Tuesday, April 30, 2013

If Only I Could Outline My Life As Easily As I Can A Book...

May 1 is quickly approaching. Is anyone else sorta like, "Where did April go?" Because I am.

It's mostly because May has been the month of insanity (read: INSANITY) for me that I've known was coming since last year. And now it's here. I'm not sure if I'm ready, but the world does not wait for readiness. And I like to be ready.

I'm a plotter.

I started out as a pantser, but over the years that I've been writing, I've learned that I write better and quicker with outlines. They started out basic, and now they've developed into pages and pages of story before I write an actual word. Well, for some of the books. Each book is different, but I always now know what I'm going to write before I start working on it. The more I know, the better because otherwise I flounder and second-guess and get really frustrated when I don't know what's happening. I hate not knowing what's going to happen.

I hate that so much that when I was a kid (or from the time I was a kid until college *hides*) I used to read the end of a book first. The last paragraph. If I didn't like that then I wouldn't buy it. I wouldn't even finish it if I'd already started. Then, one day in college, my fiction writing class learned of my secret sin and very vocally judged me for that. They all asked why I did that and I used to say it was because I wanted the end to be worth it, and because I really liked to write endings first. (I knew all the endings before the beginnings!) But my professor said I did it because I "hated not being in control and by reading the end, it gave me back some of that control. But you can't be in control and be a reader." I stopped reading endings after that -- and I've never forgotten it because it's so true.

I'm a plotter in writing, but not in life.

Life has too many factors, too many variables, too many other people who impact where I end up.  In life, I don't know the ending. No one does. I don't know what will happen next or where each decision will lead me, and most days I feel like I'm floundering. Like things are moving and sometimes I'm standing there in traffic with my thumb out and no one stops. Other times I'm jumping on to whatever car is zooming by and hanging on for dear life and praying I don't fall off. Even more times, I'm too afraid to cross the street because I don't know if I can make it before that semi comes and smooshes me.

I often think back to what my professor told me in class and how much that lesson applies to life as well as writing. I can't read the ending of my life. I don't know if the things I'm pouring my life into, the dreams and passions that drive me and keep my schedule (and brain) in this constant state of insanity, will achieve the level of success I hope for. I move around a lot. I try to find my place. I move when the wind blows me and the moment feels right, and all that is because I don't know anything. I have no control of my future (and some days my present) -- and that's so incredibly hard for me.

I firmly believe it's because I don't have an outline. I also believe that's why I write from an outline -- because I do have to know what's happening. I thrive on control, because every writer knows that once the story is out there, we control nothing else. (Publishing is the worst industry for control-freaks, which is why I think a lot of authors are a little ADD and neurotic.)

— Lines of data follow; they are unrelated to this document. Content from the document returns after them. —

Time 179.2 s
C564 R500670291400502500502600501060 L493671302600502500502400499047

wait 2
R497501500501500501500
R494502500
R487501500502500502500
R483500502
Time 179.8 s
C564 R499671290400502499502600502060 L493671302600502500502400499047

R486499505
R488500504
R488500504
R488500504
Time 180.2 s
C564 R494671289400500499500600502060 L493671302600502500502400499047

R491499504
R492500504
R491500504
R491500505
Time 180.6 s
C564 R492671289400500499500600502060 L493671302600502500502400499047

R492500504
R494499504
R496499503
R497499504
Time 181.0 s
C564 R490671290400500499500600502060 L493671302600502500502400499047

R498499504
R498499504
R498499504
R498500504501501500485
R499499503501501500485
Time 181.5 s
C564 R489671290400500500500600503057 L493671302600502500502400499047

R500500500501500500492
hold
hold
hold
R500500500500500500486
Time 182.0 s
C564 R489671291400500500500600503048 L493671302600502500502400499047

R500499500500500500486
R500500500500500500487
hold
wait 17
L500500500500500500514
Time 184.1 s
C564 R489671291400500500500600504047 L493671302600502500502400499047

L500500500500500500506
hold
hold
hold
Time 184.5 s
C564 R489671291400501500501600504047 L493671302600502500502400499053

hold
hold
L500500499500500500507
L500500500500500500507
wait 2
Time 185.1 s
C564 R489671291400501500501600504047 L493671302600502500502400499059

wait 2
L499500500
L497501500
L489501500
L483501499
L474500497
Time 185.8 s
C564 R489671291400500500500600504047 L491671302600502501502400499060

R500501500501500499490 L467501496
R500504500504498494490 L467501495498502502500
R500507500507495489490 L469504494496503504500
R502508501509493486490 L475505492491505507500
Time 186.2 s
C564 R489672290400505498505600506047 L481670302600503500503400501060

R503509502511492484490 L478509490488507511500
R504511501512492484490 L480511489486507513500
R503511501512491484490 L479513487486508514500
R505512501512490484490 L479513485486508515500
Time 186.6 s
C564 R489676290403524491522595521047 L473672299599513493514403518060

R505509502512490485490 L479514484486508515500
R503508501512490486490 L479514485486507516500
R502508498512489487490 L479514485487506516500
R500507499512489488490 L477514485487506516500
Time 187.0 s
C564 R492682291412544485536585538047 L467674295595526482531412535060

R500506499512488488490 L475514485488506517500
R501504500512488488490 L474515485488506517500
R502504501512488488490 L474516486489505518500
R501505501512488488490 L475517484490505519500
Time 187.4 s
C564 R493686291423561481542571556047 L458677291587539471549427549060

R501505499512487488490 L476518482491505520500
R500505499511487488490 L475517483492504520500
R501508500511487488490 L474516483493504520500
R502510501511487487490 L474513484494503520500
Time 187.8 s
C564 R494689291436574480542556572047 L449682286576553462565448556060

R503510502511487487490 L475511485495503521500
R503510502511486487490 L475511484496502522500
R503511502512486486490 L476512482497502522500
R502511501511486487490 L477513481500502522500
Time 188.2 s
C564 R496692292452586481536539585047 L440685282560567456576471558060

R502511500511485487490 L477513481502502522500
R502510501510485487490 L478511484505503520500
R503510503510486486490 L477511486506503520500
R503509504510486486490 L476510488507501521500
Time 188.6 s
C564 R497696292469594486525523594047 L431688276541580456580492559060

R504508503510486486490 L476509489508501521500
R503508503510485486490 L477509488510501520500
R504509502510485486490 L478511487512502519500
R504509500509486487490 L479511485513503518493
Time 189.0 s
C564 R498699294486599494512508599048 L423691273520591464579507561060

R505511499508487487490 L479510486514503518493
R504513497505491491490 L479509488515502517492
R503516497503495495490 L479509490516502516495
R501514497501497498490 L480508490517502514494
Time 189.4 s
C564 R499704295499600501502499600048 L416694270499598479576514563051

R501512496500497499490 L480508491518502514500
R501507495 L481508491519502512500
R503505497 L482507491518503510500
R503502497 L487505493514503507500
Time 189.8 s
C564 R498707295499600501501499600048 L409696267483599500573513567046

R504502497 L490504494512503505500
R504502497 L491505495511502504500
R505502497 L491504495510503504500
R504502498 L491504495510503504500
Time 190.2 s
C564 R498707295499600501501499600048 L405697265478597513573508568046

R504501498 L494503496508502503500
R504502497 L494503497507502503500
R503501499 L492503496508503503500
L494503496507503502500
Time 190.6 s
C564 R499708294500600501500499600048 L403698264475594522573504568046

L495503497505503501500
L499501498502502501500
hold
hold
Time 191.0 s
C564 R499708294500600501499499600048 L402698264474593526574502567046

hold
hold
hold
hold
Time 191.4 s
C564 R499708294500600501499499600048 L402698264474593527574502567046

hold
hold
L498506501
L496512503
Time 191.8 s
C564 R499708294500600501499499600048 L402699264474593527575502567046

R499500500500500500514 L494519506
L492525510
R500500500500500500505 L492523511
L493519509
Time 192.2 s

Sometimes I think that life would be so much easier if I could plot it out like a book. If I could turn to the last page and know the ending. But then so much of that ending is the journey I get to experience in getting there.

As crazy as that journey is sometimes, as fast as those cars are when they zoom around me and as much as fingers hurt from trying to hold on, I don't know that I would trade any of that for a perfect ending. At least not today. (Ask me again if I survive May.)



2 comments:

  1. I read the endings to books too- but mostly if the stakes are high- like Harry Potter- stuff like that... When it comes to writing, I like knowing where I'm going, so I outline. I never follow it exactly, but it's comforting. For Camp Boyfriend, Joanne and I didn't decide on who Lauren ends up with until the end of the book so that was different for me, but I liked the process of being less in control.